Now the detonation of this naturally produced female bomb, is
a separate story altogether. The only people that have the detonation
code biologically programmed in them are men. Not all men, but
those we like... The more we like the detonating
agent, the bigger the explosion.
My detonating agent turned out to be a Persian-born European-raised
boy named Ramin.
Ramin was a sweet, naïve, and good-looking boy. A few years
younger than my self, nothing shocking. A bit out there perhaps
but I am a hippy at heart so no big deal... yet. Ramin was a very
easygoing mellow kind of dude. We had been dating a couple of
weeks when I noticed he never remembered anything. I just assumed
we had different interests.
Now as I'm standing in front of Amsterdam central station waiting
for my darling I am telling myself that as a confident, mature,
attractive, young woman, I had no reason to be insecure. No matter
if he is
15 minutes late... and has a history of being forgetful, and has
called me twice during the week to ask me if we are hooking up
on Saturday or on Sunday? And has already blown me off twice...

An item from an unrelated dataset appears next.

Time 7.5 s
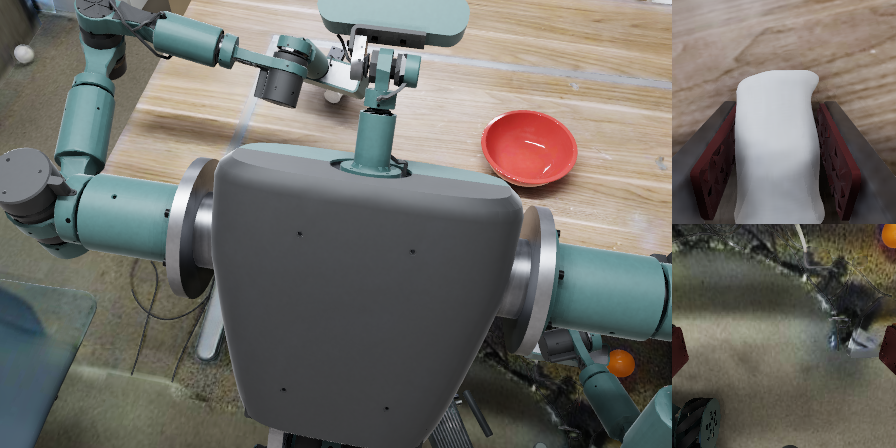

Nope I am just great... by the way I like these shoes ... yes
how can he resist me? How can any one resist me in these shoes?
I finally told my self: "Come on Sahari chin up! You look
great! You are an adult ... right? ... Have the talk! Tell
him he needs to pay attention to you... it's not like I am
asking him to give me a kidney... or keys to his apartment...
just
ask him to acknowledge you are alive and that he enjoys being
with you! Oh this is not good!"
While standing there being
my usual
gorgeous
little self-conscious self, giving myself a pep talk,
the phone rings. I see his name flashing on my cell.
"Hi honey... where are you?" At the same time I'm telling
myself: you have no reason to be insecure... he likes you...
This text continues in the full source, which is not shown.